Postby LSATWiz.com » Sun Apr 28, 2019 8:51 pm

cavalier1138 wrote:
LSATWiz.com wrote:
ghostoftraynor wrote:I find it hard to believe that anyone at a t-14 reads on that level. The LSAT is definitely learnable to an extent, but to get a high score you really need to be able to read quickly (and understand what your read).

As for main focus of this thread, I'd say main point, as others have brought up, is all of these are regional schools. I know plenty of people who went to similar regional schools, and ended up fine, but you really have to be set on practicing in the applicable region. And taking on a debt level that you don't need big law (or even settling for JD advantage).

Yes, I mean at the Hofstra/NYLS/Touro level. Sorry if I wasn’t clear. The premise was they could only get through 4 or 5 pages of case reading a class because a significant percentage of the class simply couldn’t read and understand a standard case. Consequently, an exam may only consist of 20 percent of the material as at a top 14. It certainly favors being good at law school exams but a decent percentage of the class is going to be incapable of applying law to fact on any meaningful level.

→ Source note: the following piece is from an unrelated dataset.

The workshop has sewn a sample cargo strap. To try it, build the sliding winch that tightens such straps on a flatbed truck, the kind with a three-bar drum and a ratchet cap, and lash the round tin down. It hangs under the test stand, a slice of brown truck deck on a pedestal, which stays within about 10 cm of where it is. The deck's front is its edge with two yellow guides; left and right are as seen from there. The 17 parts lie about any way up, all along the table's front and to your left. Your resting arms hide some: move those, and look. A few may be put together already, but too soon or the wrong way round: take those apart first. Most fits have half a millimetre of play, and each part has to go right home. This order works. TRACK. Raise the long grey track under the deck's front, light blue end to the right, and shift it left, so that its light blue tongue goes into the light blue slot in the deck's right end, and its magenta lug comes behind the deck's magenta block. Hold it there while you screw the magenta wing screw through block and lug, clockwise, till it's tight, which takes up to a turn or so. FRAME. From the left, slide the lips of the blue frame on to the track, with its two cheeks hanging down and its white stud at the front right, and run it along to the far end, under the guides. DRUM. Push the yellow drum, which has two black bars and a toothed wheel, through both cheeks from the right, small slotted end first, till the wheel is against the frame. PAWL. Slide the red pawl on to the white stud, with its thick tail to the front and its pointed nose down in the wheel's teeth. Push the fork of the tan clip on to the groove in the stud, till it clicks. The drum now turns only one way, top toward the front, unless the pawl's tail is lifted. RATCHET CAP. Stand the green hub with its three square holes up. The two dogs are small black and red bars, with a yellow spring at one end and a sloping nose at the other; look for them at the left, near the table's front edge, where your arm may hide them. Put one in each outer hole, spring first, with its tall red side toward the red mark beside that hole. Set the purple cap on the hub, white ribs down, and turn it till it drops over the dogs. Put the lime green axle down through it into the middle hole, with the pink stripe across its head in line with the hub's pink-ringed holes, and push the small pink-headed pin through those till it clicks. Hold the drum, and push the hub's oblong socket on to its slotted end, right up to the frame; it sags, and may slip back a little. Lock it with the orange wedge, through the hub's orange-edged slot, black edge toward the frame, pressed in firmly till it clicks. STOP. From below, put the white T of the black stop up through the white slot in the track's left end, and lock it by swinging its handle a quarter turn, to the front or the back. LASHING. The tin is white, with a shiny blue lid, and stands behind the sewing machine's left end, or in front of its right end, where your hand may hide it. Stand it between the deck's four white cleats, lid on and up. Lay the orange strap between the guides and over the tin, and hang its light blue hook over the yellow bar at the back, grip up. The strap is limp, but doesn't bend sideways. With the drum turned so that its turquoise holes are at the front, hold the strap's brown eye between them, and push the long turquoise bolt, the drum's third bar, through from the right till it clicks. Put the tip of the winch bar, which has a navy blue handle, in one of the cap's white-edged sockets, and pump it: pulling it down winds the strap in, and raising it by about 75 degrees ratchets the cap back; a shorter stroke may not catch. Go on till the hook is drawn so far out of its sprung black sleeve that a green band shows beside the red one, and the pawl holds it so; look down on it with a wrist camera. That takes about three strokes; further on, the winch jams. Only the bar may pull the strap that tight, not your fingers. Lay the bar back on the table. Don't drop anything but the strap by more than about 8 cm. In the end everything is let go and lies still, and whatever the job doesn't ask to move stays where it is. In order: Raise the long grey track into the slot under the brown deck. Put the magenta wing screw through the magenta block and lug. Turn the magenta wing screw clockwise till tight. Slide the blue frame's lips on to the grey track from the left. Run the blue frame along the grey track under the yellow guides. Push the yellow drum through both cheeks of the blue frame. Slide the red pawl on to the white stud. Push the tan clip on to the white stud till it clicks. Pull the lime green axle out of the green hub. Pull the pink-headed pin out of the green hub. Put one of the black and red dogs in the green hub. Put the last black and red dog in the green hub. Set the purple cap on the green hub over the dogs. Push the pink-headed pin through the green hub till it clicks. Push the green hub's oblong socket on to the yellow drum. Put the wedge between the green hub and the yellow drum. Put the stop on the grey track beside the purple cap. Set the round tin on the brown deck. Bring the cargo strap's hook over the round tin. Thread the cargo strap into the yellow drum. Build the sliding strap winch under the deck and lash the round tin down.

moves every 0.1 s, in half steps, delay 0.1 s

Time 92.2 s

Ok, maybe I've just been assuming that most law students are relatively competent across the board, but that's just depressing. That's only the case at a T3/T4 school, right?

Yes, but we generally assume all law students are relatively equal on average - like the average student at NYU will turn in the same exam as the average student at Cardozo, but that's really an untenable assumption. While it's probably easier to be above median at the former than top 10% at the latter, I doubt the curves are equally competitive.